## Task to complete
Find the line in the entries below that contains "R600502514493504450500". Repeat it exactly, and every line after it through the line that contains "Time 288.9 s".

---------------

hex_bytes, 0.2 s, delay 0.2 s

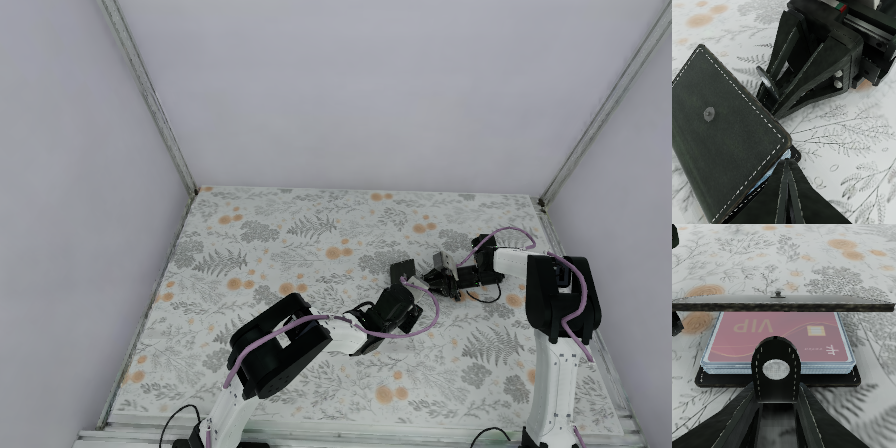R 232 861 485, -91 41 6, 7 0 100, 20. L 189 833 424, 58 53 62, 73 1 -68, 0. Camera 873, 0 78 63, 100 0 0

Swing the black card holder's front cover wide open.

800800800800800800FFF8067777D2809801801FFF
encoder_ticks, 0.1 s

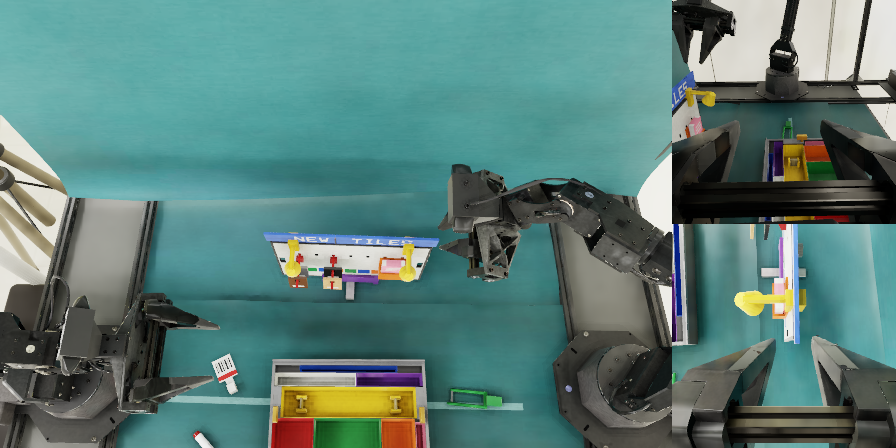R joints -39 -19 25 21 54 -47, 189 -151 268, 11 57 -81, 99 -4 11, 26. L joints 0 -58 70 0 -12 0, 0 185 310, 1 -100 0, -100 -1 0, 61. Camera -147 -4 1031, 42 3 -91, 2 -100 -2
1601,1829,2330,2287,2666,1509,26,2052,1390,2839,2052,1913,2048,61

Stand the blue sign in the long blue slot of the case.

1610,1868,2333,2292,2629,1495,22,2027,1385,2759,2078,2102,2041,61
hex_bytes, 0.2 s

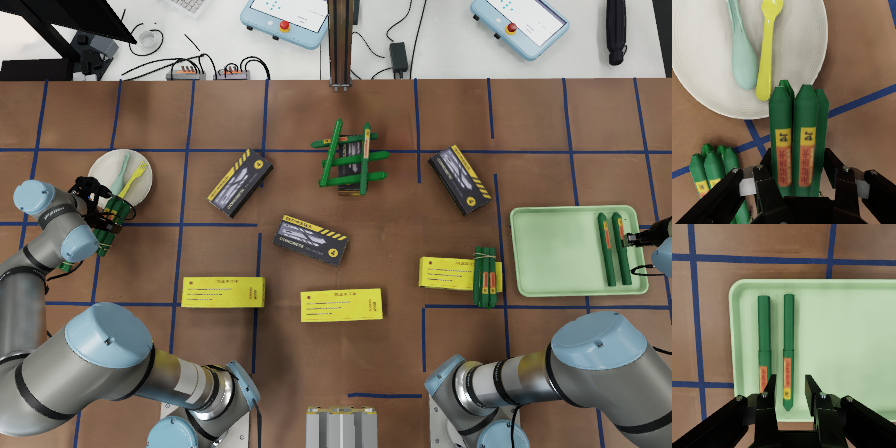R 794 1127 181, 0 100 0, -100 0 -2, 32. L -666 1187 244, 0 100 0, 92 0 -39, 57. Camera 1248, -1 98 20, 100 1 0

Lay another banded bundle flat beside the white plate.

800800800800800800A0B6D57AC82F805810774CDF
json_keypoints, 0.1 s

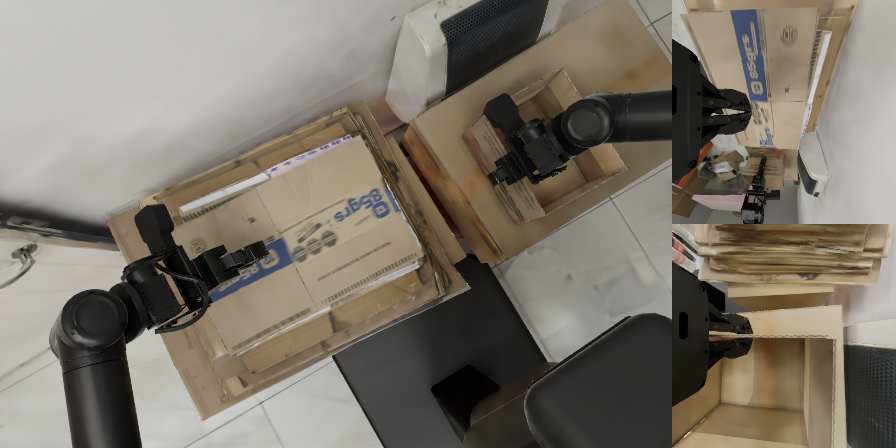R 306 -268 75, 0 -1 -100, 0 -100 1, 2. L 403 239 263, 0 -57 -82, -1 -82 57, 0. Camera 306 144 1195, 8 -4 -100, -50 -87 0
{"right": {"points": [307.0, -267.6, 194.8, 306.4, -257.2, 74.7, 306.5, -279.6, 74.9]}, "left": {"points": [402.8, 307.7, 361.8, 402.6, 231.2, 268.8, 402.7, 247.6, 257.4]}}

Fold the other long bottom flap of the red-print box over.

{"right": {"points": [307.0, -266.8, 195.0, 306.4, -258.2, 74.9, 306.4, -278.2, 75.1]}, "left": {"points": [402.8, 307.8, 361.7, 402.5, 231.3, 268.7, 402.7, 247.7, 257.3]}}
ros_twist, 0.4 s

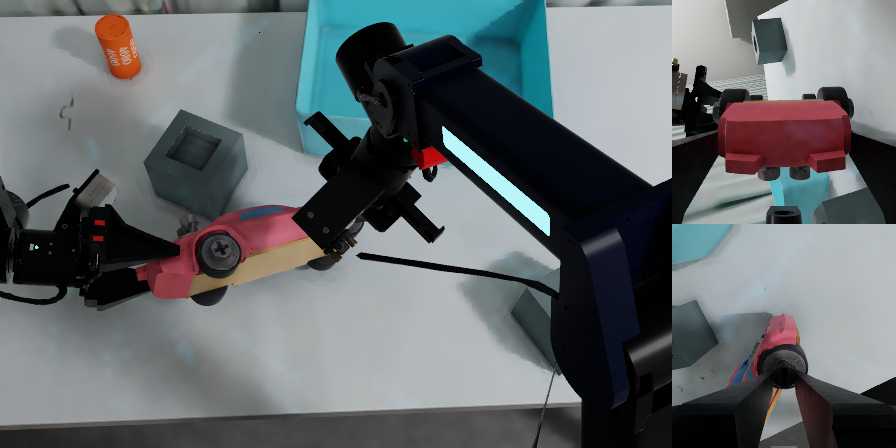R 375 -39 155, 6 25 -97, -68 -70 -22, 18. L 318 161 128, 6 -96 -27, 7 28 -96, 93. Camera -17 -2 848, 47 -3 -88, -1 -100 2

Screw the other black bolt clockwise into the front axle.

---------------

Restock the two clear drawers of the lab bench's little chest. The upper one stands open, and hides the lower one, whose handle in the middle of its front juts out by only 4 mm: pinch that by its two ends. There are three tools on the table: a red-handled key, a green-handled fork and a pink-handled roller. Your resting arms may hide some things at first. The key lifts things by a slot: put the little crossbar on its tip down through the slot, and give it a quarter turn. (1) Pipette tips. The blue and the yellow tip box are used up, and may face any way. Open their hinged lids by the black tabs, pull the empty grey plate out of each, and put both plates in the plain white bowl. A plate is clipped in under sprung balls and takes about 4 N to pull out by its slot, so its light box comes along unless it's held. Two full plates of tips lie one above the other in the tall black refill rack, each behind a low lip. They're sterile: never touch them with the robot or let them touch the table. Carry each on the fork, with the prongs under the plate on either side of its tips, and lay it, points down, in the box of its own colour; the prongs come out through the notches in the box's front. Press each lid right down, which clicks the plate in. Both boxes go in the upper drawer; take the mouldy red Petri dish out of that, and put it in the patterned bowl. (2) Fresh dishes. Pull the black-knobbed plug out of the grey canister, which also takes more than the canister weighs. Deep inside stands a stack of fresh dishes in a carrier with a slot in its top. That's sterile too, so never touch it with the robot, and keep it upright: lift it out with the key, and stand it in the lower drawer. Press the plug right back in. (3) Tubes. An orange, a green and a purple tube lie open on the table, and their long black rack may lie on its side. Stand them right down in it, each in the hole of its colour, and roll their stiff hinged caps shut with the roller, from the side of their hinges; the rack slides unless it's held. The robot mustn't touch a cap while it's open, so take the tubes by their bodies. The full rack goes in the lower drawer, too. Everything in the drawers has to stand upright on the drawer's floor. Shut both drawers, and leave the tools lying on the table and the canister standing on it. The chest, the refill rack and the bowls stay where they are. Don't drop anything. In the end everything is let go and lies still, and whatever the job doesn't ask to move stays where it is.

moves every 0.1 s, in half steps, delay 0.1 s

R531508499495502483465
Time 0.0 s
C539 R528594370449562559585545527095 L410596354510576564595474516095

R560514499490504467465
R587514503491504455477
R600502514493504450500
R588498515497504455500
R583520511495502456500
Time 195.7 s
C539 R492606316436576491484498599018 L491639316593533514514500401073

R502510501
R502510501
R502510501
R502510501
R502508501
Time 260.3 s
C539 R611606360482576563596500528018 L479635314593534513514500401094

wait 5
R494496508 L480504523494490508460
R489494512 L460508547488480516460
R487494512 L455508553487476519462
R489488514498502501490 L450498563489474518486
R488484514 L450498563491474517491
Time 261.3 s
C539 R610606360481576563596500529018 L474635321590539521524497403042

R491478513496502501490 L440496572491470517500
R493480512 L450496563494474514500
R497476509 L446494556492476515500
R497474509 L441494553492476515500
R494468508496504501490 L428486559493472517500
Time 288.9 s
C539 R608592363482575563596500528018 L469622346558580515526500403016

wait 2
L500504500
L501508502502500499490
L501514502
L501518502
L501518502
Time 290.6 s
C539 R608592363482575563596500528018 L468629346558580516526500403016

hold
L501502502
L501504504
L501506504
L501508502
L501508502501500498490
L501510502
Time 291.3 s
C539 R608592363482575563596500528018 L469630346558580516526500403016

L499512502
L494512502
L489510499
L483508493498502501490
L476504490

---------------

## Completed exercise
R600502514493504450500
R588498515497504455500
R583520511495502456500
Time 195.7 s
C539 R492606316436576491484498599018 L491639316593533514514500401073

R502510501
R502510501
R502510501
R502510501
R502508501
Time 260.3 s
C539 R611606360482576563596500528018 L479635314593534513514500401094

wait 5
R494496508 L480504523494490508460
R489494512 L460508547488480516460
R487494512 L455508553487476519462
R489488514498502501490 L450498563489474518486
R488484514 L450498563491474517491
Time 261.3 s
C539 R610606360481576563596500529018 L474635321590539521524497403042

R491478513496502501490 L440496572491470517500
R493480512 L450496563494474514500
R497476509 L446494556492476515500
R497474509 L441494553492476515500
R494468508496504501490 L428486559493472517500
Time 288.9 s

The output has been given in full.